The Mechanism of KCNE1 Modulation of KCNQ1 Channels

Abstract

The IKs current controls action potential duration in the heart, and abnormal function of this current causes cardiac arrhythmias. The IKs current is carried by the voltage activated KCNQ1 potassium channel associated with KCNE1 β-subunits. 18 years of study have shown that KCNE1 drastically modulates every characteristic of KCNQ1, such that it would appear as if KCNQ1 and KCNQ1+ KCNE1 were completely unrelated channels. However, no coherent mechanism has been provided that can explain all these drastic changes, which are essential for the physiological role of IKs. Here we show that KCNE1 alters the state-dependent interactions (coupling) between the voltage-sensing and pore-gate domains of KCNQ1 and that this sole mechanism is sufficient to explain all these changes.
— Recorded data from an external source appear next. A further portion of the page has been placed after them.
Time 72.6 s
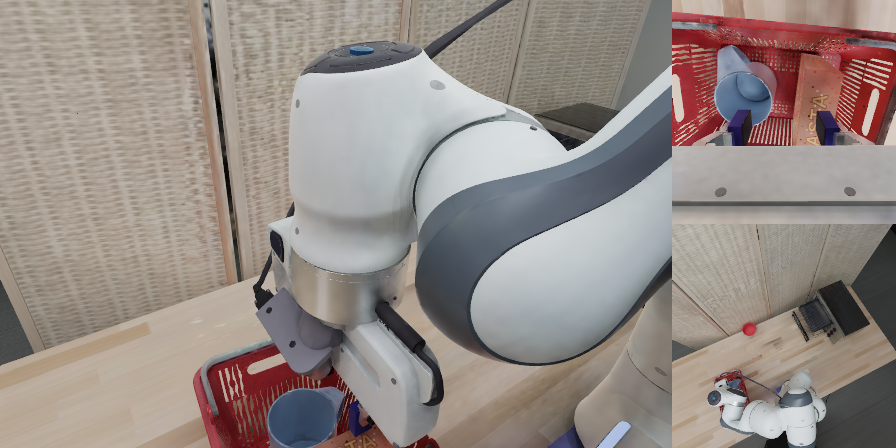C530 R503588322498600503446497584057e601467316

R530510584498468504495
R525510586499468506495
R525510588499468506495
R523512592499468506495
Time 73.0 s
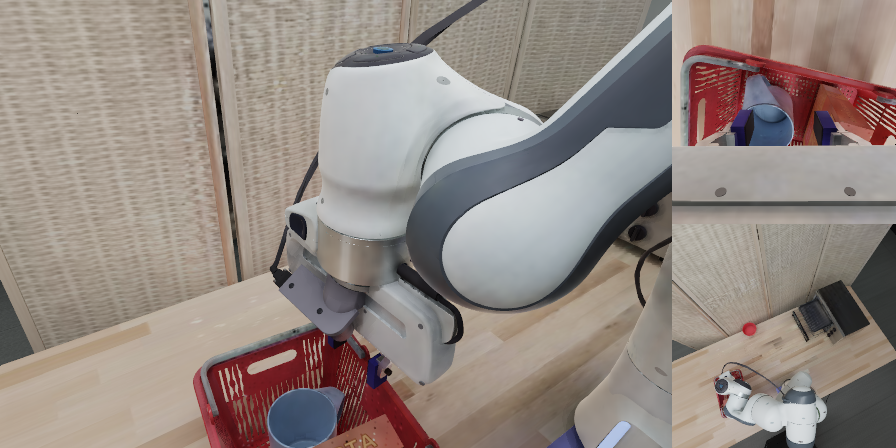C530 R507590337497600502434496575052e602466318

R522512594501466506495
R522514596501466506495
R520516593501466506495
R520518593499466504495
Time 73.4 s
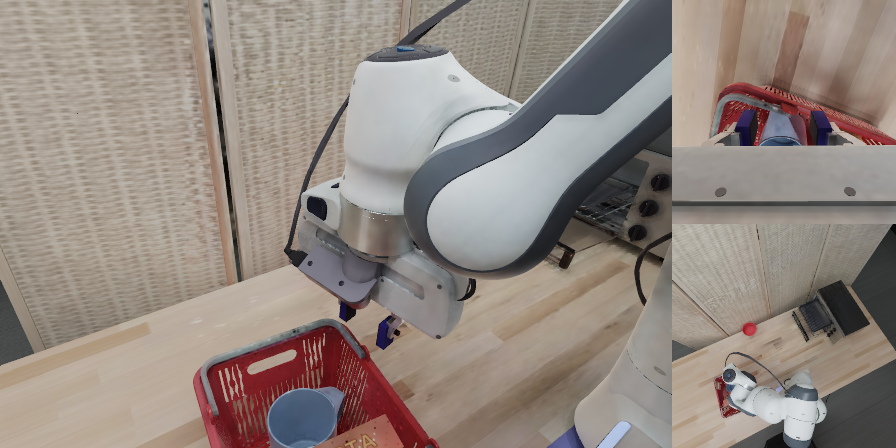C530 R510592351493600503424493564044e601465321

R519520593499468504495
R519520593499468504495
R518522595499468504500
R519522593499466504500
Contrary to conventional belief that the voltage-sensing domain must reach the fully-activated state before promoting pore-opening, we found that the KCNQ1 channels can open when the voltage-sensing domain is at intermediate and fully-activated states. Importantly, the intermediate-open and activated-open channels differ in voltage-dependence, ion-permeation, pharmacology and dependence on PIP2, a cofactor for coupling between the voltage-sensing and pore-gate domains. By changing the coupling, KCNE1 prevents the intermediate-open state and changes the properties of the activated-open state, thereby bringing about the characteristics of the IKs current. These results indicate that, during voltage-dependent ion channel gating, every-state of the voltage-sensing domain along its activation pathway is coupled to the conformation of the pore domain through a unique set of protein-protein and protein-lipid interactions. These interactions determine both the open-probability and the open-pore properties.